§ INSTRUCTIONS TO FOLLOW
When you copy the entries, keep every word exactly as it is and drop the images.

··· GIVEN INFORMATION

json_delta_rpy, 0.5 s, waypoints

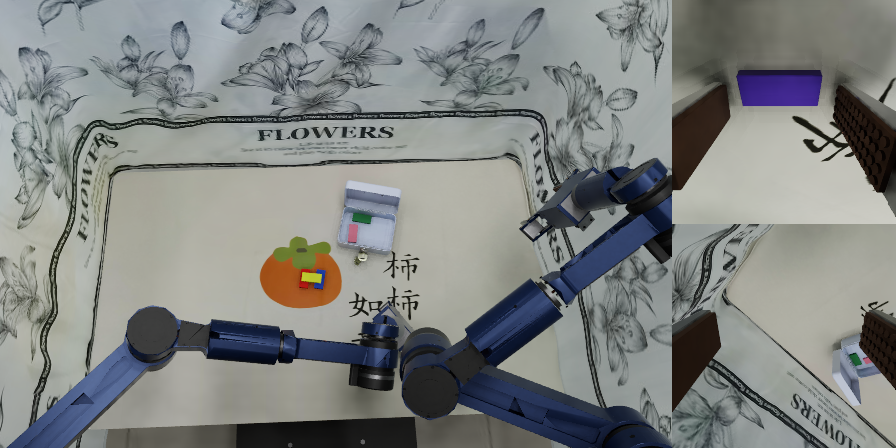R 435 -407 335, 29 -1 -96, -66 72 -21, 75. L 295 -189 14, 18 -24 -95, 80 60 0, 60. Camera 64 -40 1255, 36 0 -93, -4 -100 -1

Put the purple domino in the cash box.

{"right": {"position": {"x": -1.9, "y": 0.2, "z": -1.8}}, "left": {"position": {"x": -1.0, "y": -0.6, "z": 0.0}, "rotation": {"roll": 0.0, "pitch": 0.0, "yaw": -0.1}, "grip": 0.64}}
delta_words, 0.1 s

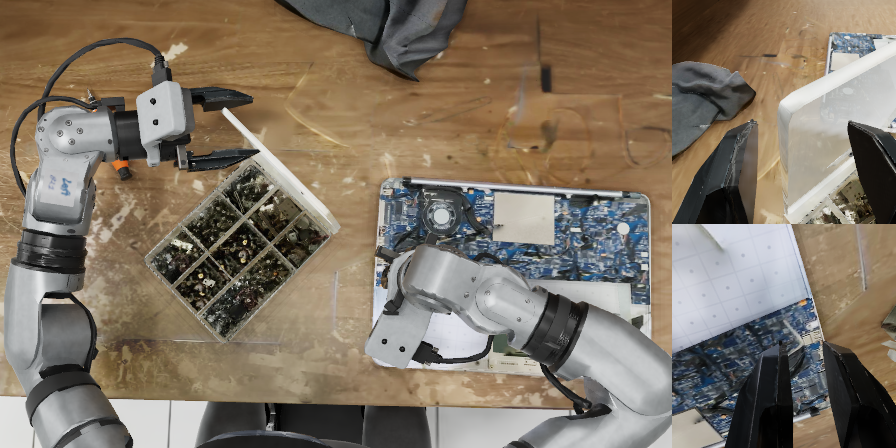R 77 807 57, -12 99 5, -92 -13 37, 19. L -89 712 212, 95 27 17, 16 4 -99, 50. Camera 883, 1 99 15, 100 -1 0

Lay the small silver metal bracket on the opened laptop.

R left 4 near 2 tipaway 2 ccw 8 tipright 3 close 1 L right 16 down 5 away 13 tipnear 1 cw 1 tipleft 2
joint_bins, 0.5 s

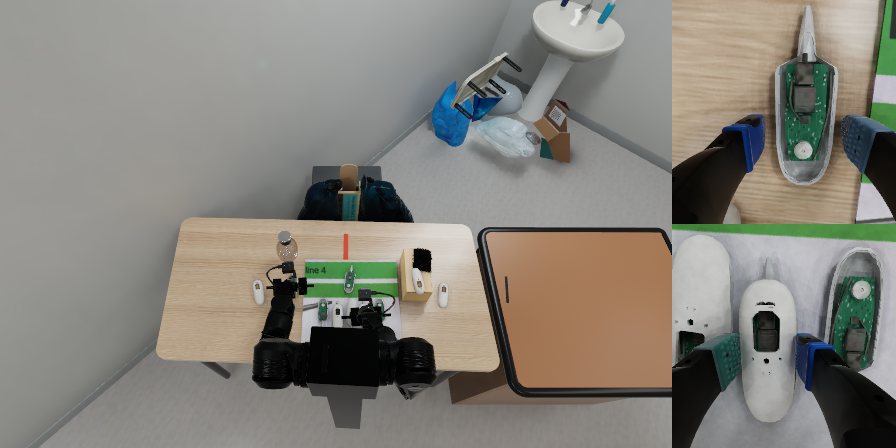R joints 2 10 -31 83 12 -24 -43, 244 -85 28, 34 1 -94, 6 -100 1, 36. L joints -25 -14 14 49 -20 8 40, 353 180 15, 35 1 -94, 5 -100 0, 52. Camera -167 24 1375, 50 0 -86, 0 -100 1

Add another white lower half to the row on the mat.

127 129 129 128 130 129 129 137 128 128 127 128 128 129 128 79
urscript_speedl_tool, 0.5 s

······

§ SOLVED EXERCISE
json_delta_rpy, 0.5 s, waypoints

R 435 -407 335, 29 -1 -96, -66 72 -21, 75. L 295 -189 14, 18 -24 -95, 80 60 0, 60. Camera 64 -40 1255, 36 0 -93, -4 -100 -1

Put the purple domino in the cash box.

{"right": {"position": {"x": -1.9, "y": 0.2, "z": -1.8}}, "left": {"position": {"x": -1.0, "y": -0.6, "z": 0.0}, "rotation": {"roll": 0.0, "pitch": 0.0, "yaw": -0.1}, "grip": 0.64}}
delta_words, 0.1 s

R 77 807 57, -12 99 5, -92 -13 37, 19. L -89 712 212, 95 27 17, 16 4 -99, 50. Camera 883, 1 99 15, 100 -1 0

Lay the small silver metal bracket on the opened laptop.

R left 4 near 2 tipaway 2 ccw 8 tipright 3 close 1 L right 16 down 5 away 13 tipnear 1 cw 1 tipleft 2
joint_bins, 0.5 s

R joints 2 10 -31 83 12 -24 -43, 244 -85 28, 34 1 -94, 6 -100 1, 36. L joints -25 -14 14 49 -20 8 40, 353 180 15, 35 1 -94, 5 -100 0, 52. Camera -167 24 1375, 50 0 -86, 0 -100 1

Add another white lower half to the row on the mat.

127 129 129 128 130 129 129 137 128 128 127 128 128 129 128 79
urscript_speedl_tool, 0.5 s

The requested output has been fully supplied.